1. The problem statement, all variables and given/known data
A spring scale hung from the ceiling stretches by 6.3 cm when a 1.2 kg mass is hung from it. The 1.2 kg mass is removed and replaced with a 1.4 kg mass. What is the stretch of the spring?

F=mg
U (spring force) = 1/2kx^2

2. Relevant equations
The units of cm need to be converted into m, so 6.3cm becomes 0.063m. Units of kg are kept the same.
To solve the problem we need to find k, the spring constant.

3. The attempt at a solution
First, I'm going to use the first situation with the displacement and mass given to determine the spring constant.

F = mg; F = (1.2kg)(9.8m/s^2); F = 11.76N
F = U;
U = 1/2kx^2
F = 1/2kx^2
k = 2F/x^2
k = 2(11.76N)/0.063m^2
k = 5925.9

From there I plugged the spring constant into the second situation.

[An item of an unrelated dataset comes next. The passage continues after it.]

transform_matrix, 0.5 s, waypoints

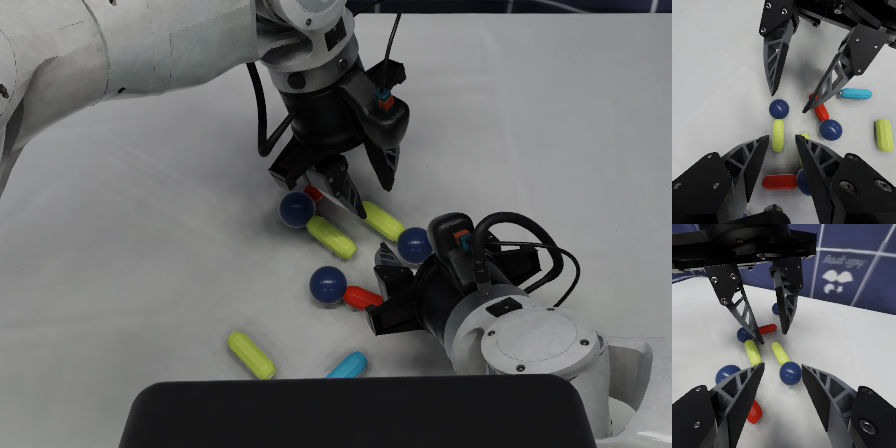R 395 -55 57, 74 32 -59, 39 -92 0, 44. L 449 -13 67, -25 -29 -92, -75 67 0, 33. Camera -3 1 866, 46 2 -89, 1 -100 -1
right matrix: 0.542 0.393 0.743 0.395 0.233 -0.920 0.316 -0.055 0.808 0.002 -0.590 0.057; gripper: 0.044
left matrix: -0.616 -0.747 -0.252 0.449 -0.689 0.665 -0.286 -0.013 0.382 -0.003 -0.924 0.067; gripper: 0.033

F = mg; F = (1.4kg)(9.8m/s^2) = 13.72N
U = 1/2kx^2
x = sqrt of 2*F/k
x = sqrt 2(13.72N)/5925.9
x = 0.068 m or 6.8 cm.

This final answer for displacement is incorrect and I am unsure of my mistake. Did I make a calculation error or set the problem up incorrectly?

2. Jul 26, 2015

### Staff: Mentor

Where did you get that U = F from?

Chet

3. Jul 26, 2015

### KAC

Chet,

I used U = F as the force; the equation for U that I used is the potential energy of the spring. Since it is being pulled down and there is no normal force in this case, only the weight force is acting on the object which is = mg. (mass*gravity).

4. Jul 26, 2015

### jbriggs444

Spring force varies linearly with displacement. Spring energy varies as the square of the displacement. Did you choose the wrong equation?

5. Jul 26, 2015

### KAC

Two other formulas I may be able to use are Force of the spring = -kx (where x is displacement) and L(change in length) = mg/k. But both of these equations have two variables I do not know in them. When you say that spring energy varies as the square of the displacement, this leads me to believe that U = 1/2kx2 is the correct equation since it is varying as the square of whatever the displacement is. But since the only other force acting on the mass is it's weight force since it is oscillating vertically, I am not quite understanding why it is incorrect to use mg = 1/2kx2. Is it incorrect because the weight is moving constantly (oscillating) and isn't in a set position? So therefore the weight force does not always equal the spring force?

6. Jul 26, 2015

### jbriggs444

What are the units of the spring constant? What are the units of mg? What are the units of 1/2 kx2?

7. Jul 26, 2015

### KAC

The spring constant, k, has units of N/m; mg = F which is N (N = kg*m/s2), and U = N/m * m = N as well since it is the specific force in this case. So setting F = U in this case should be acceptable since the units are the same and U is the specific force that is working on the object, yes?

8. Jul 26, 2015

### Staff: Mentor

What would you say if I told you that the units of U are Nm? All energy has units of Nm=Joules. You must have learned this previously, correct?

Chet